Adding to the seriousness of degenerative disc disease is the fact that chronic back pain continues to be a significant public health issue and among the leading causes of lost days of work and one of the most widely reported symptoms contributing to a diminished quality of life. In fact, a study conducted by the University of Maryland Medical Center found that the total cost of back pain (when factoring in medical costs, lost days of work, and the condition’s impact on wages) amounts to a staggering $560 to $635 billion annually.
Historically, chronic cases of degenerative disc disease required surgery. Unfortunately, surgical treatment of this condition not only demonstrated an inability to completely correct the conditions but also produced additional biomechanical problems and accelerated degeneration of nearby discs and portions of the spine.
Considering this, researchers began to investigate the potential use of autologous and allogeneic mesenchymal stem cells (MSCs) as options for treating degenerative disc disease.
In this review, Noriega et al. provide follow-up findings as a result of their long-term randomized controlled trial using allogeneic bone marrow-derived MSCs. As part of this trial, participants in the treatment group received an intradiscal injection of healthy allogeneic bone marrow MSCs while those in the control group received sham infiltration in the paravertebral musculature.
Outcomes of this trial were followed and recorded for one year after injection and subsequently followed up on 3.5 years afterward as part of this review.

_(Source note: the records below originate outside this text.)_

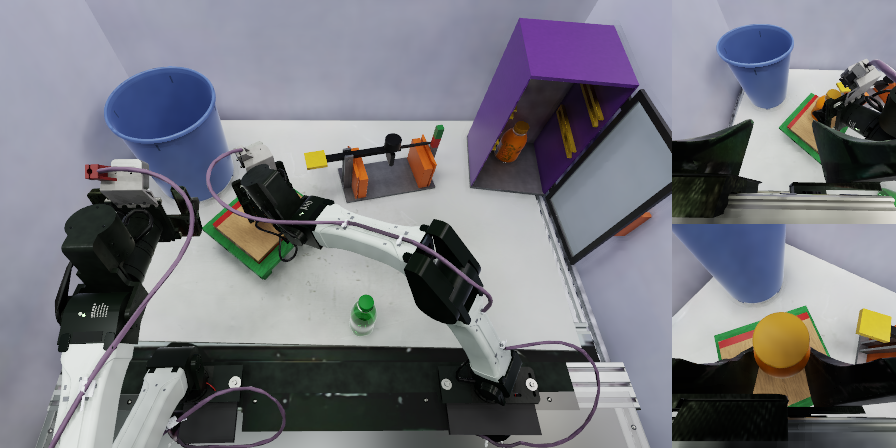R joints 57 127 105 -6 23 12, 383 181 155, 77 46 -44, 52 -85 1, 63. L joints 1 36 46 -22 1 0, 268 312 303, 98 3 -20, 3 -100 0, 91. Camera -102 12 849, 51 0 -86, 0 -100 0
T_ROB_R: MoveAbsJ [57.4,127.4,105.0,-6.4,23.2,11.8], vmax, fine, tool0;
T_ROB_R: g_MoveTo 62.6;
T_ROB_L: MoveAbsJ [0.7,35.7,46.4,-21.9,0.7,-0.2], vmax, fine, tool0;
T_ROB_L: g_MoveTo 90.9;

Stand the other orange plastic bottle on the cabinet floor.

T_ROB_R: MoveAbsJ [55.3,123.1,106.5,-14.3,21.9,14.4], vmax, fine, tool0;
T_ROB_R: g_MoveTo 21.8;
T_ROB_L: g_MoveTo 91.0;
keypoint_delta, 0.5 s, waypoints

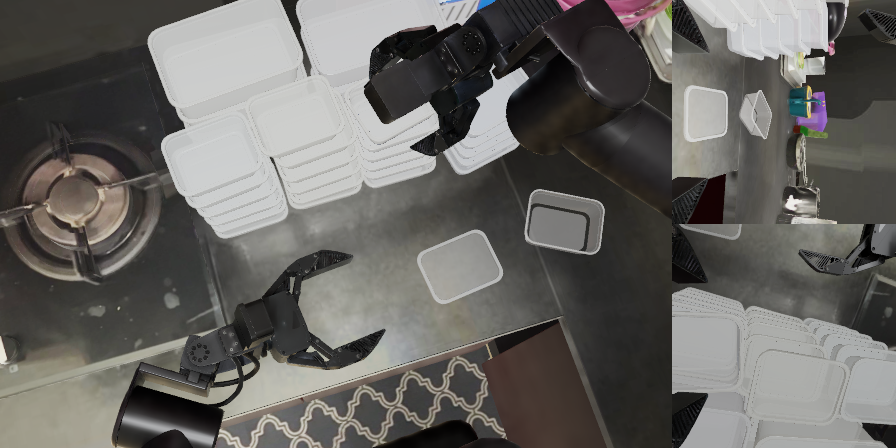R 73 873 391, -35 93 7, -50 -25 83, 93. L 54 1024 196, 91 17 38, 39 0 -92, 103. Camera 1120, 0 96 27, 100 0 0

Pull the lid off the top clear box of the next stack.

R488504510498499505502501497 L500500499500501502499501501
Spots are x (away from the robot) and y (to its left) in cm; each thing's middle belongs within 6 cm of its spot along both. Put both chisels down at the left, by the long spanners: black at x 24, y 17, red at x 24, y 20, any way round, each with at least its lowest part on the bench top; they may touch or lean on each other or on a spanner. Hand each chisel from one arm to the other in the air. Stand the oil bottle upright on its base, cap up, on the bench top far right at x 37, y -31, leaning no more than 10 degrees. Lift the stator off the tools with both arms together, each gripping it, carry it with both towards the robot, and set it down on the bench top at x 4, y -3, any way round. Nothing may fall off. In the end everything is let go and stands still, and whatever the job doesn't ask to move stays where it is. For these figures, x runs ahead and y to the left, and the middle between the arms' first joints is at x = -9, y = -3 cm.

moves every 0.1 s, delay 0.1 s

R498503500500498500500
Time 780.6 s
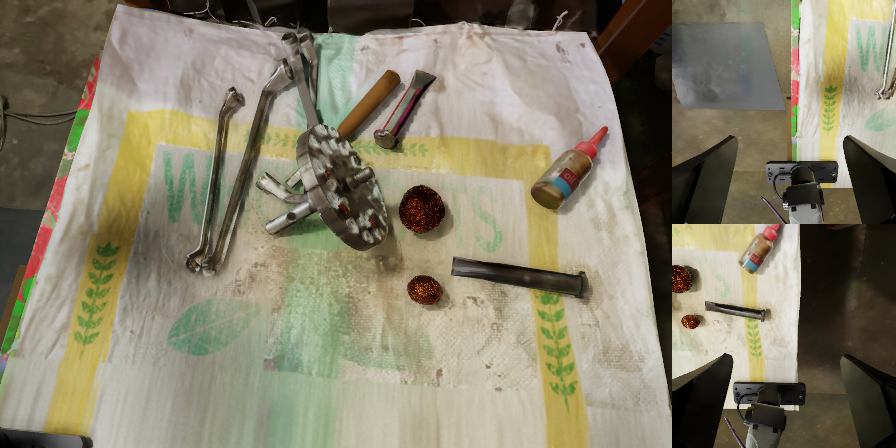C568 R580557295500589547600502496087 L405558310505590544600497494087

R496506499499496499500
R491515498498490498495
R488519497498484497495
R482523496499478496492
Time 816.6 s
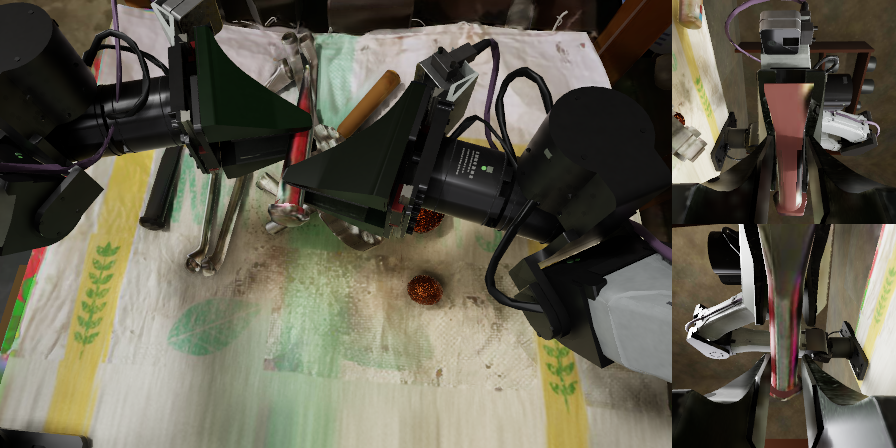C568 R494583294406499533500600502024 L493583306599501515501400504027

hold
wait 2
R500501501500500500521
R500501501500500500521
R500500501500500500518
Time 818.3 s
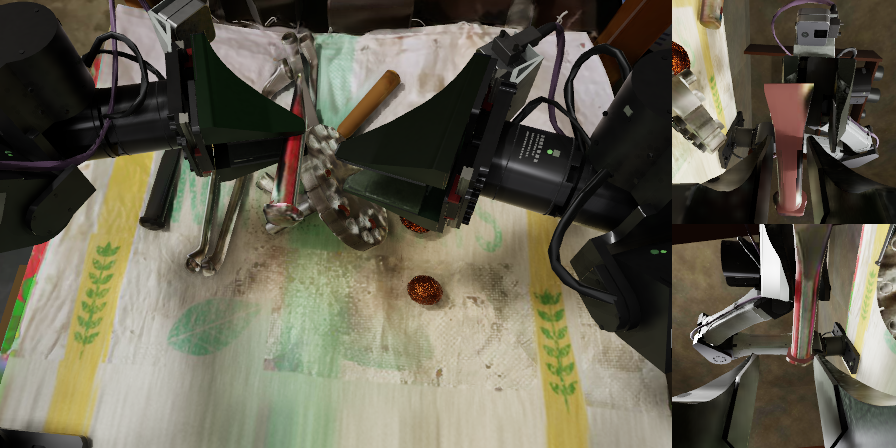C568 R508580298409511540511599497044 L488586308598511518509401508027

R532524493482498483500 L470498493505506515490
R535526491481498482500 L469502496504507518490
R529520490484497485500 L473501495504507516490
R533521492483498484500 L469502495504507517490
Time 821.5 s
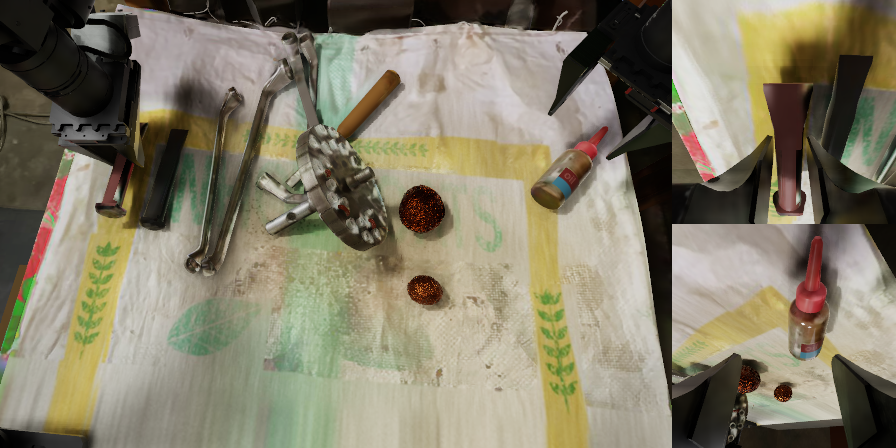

As part of the original study and in addition to confirming the feasibility and safety of degenerative disc treatment with injection of MSCs, Noriega et al. found that patients treated with MSCs demonstrated rapid and significant improvements in algo functional indices when compared to those in the control group.
Examining outcomes nearly 3.5 years after original interventions, the authors reported no serious adverse effects of the investigation for either the treatment or control group. Findings also indicated that the improvements in both pain relief and disability improvement continued to increase in those receiving MSC injections while control patients did not show any significant healing after 3.5 years of receiving the intervention.
Of particular interest, the authors noted that patients treated with MSCs showed two distinct patterns – one subpopulation that showed a significant response to this treatment (responders) and another subpopulation that demonstrated no significant difference from patients in the control group (non-responders).
Noriega et al. also reported that observed structural changes in those receiving MSC injections occurring after year one of treatment were maintained over the period of 3.5 years while those in the control group continued to show a decrease in grading used to measure results of the trial.
The authors conclude that these long-term outcomes support the use of MSCs as a valid alternative for managing degenerative disc disease. Findings indicate that MSC injection as a treatment for degenerative disc disease provides effective and durable pain relief and objective improvements in disc degeneration.